Abatron’s products are often put to use to restore historic or treasured structures. At other times, using restoration products to repair rather than replace just makes good financial sense. It’s remarkable how much money you can save with the right products and a little know-how. Marco Caporaso offers a salient example of this in the household repair article below:
Recently, I repaired a wooden garage door that had completely rotted at the bottom due to Florida’s constant moisture and warm salt air. The door has no historic value or special significance. It has pine framing and fiberboard panels commonly installed 30-35 years ago. The decision to repair the door rather than replace it was based solely on economics: replacement cost – $1,000 – $1,500 vs. $50 in materials and a few hours of my time.
In one spot, the section was split; a strip of plywood had been used to reinforce it from the back and prevent it from buckling and falling apart. In addition, the wood frame joint at the bottom corner of the section failed. Previous attempts to repair this had been made with more plywood pieces screwed in from the back … yet another band-aid solution. It was only a matter of time until the fixes completely failed, and the whole door crashed down. The other three sections of the door were stable.
Here are the supplies I used for this repair:
Procedure
1) First, I sanded off all the old paint in the affected areas. I also removed old/failed filler and sealant with more sanding and a painter’s tool.
2) Next, loose debris was cleared out with a wire brush. * Note: the soft, decayed wood that was still attached to the door was left in place.
3) I drilled out 3/32” holes at a 45° downward angle in the soft areas.
4) To add temporary rigidity and keep these areas straight and flush during the repair, I screwed additional 1×2 inch reinforcement on the backside of where the split in the wood and the failed joint were.
5) I routed out a horizontal area over where the wood had split large enough to insert 2 dowel rods. These were flush with each other, with an extra half inch all around. I also routed a vertical area for a single dowel rod where the wood joint failed. The dowel rods bridge the gaps, add structural strength to the wood, and help to prevent future failure.
6) Equal parts of LiquidWood A and B, about 12 oz. total, were mixed together. An applicator bottle was used to squeeze LiquidWood into the drilled holes, and an acid bush was used to coat and saturate the affected and surrounding areas, including the fiberboard. This process strengthened the wood and primed it for WoodEpox. LiquidWood was used to saturate the dowel rods.
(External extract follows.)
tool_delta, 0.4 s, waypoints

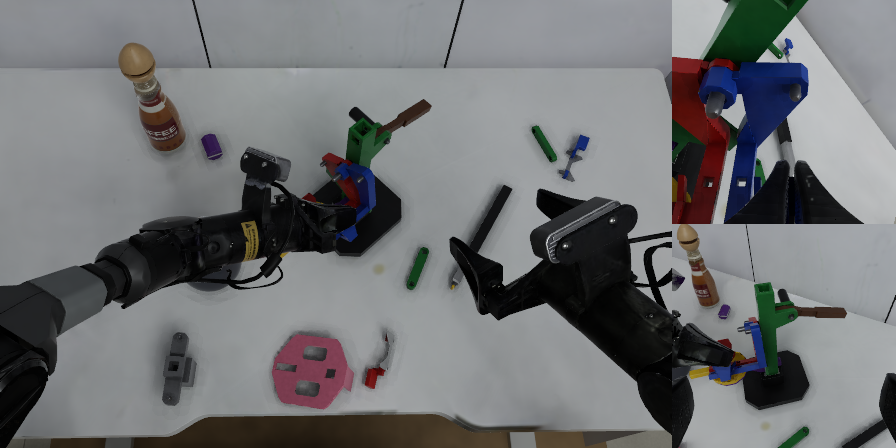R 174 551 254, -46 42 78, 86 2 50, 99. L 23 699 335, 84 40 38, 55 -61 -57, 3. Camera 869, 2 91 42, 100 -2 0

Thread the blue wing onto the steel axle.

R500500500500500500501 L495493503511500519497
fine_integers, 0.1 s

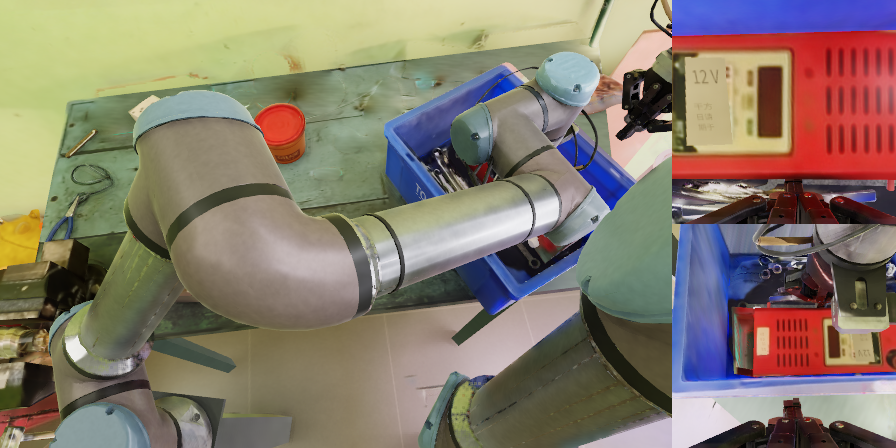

7) While the saturated wood was still wet with LiquidWood, I mixed up WoodEpox and began filling the wood back out to restore its shape. The wet LiquidWood provided a perfectly compatible tacky surface for the WoodEpox to bond with, making the bond stronger and more uniform.
8) I partially filled the routed areas with WoodEpox. I then took the LiquidWood saturated dowels and pushed them into the partially WoodEpox-filled cavities. Excess WoodEpox flowed out around the dowels as they were pressed deeper into the cavities. With the dowels set, I sealed off the rest of cavities with WoodEpox.
9) I dipped my putty knife into the remaining LiquidWood, and used it to feather out the WoodEpox to make it flush and smooth with the substrate. This reduced the need for sanding later.
10) After letting the substrate harden overnight, I sanded everything smooth, and removed the reinforcing 1×2’s.
11) Finally, the door was repainted white.
Conclusion
This whole process was an easy, permanent structural repair that took only a few hours, saved a lot of money, and is sustainable as it saves this door from the landfill.